Raw Data: America Is Still Producing Lots of Inventive Young Companies


Here’s a quick follow-up to my post last week about the decline in new business startups over the past few decades. Does this suggest that America is getting less entrepreneurial? In one way, yes: some of it is probably due to big national chains making it harder to start small family businesses, and some of it is probably due to an aging population. Economically, however, the triumph of gigantic chain stores isn’t necessarily a bad thing, and the aging of the baby boomers should be thought of as a separate demographic issue, not a business startup issue.

Still, economists all agree that the key to a healthy economy is young, growing companies (not small businesses pe se).
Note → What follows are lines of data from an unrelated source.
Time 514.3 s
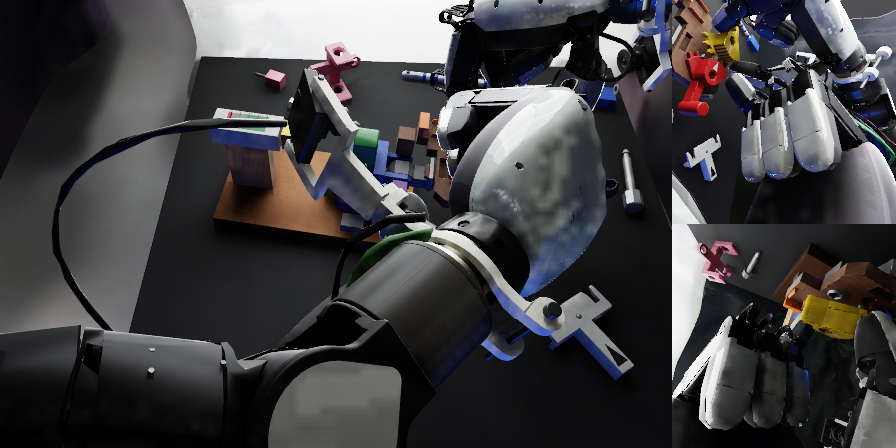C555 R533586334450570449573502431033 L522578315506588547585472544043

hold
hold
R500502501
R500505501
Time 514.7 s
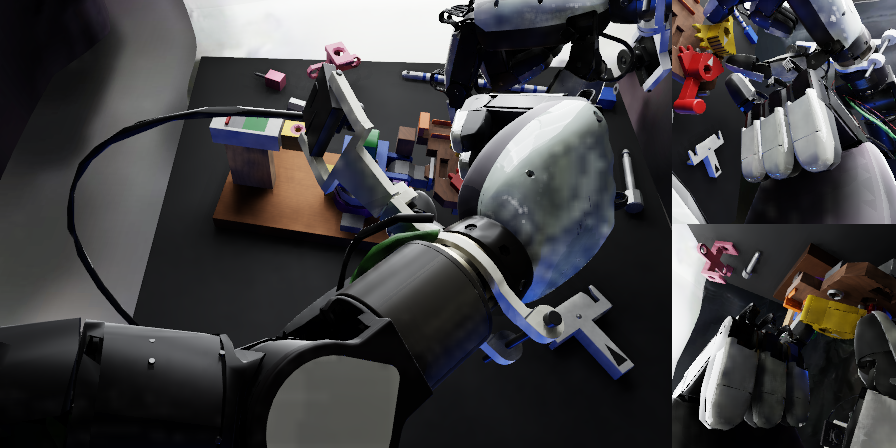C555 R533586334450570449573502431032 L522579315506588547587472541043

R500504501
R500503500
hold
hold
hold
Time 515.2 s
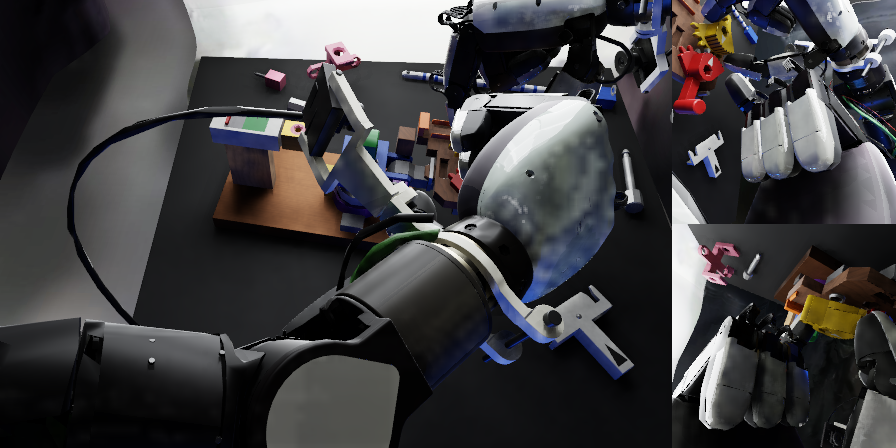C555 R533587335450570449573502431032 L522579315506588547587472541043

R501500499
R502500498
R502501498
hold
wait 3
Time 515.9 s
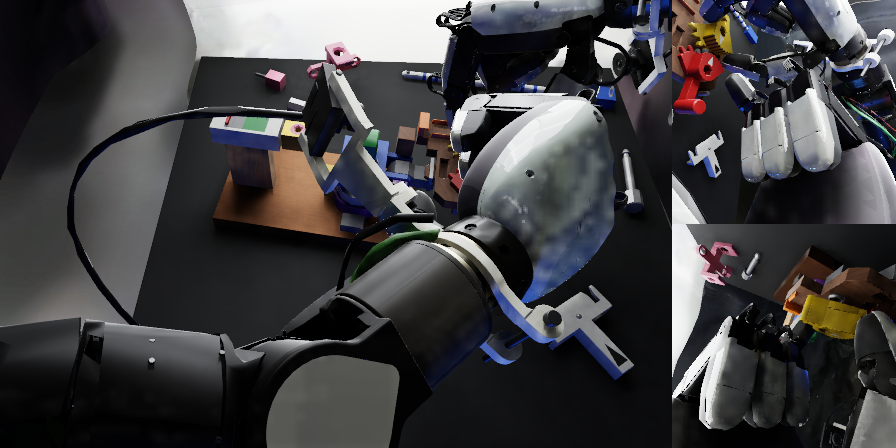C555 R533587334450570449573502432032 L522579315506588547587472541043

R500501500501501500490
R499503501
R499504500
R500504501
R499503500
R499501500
So how are we doing on that score? Over at Slate, Jordan Weissman points to a study by Paul Kedrosky that tries to quantify the number of startups that grow to $100 million or more in a fairly short period. The chart on the right shows his results. There’s a spike during the dotcom boom of the late 90s, and a dropoff during the Great Recession—a period too recent to have yet produced very many $100 million companies anyway—but there’s basically no secular decline at all. Roughly speaking, America has been producing about 150 small, fast-growing companies per year for the past three decades.

This is just a single data point, and Kedrosky warns that his data is necessarily pretty rough. But it does suggest that although America might be producing fewer new coffee shops and boutique clothing stores, it’s not necessarily losing its inventive edge.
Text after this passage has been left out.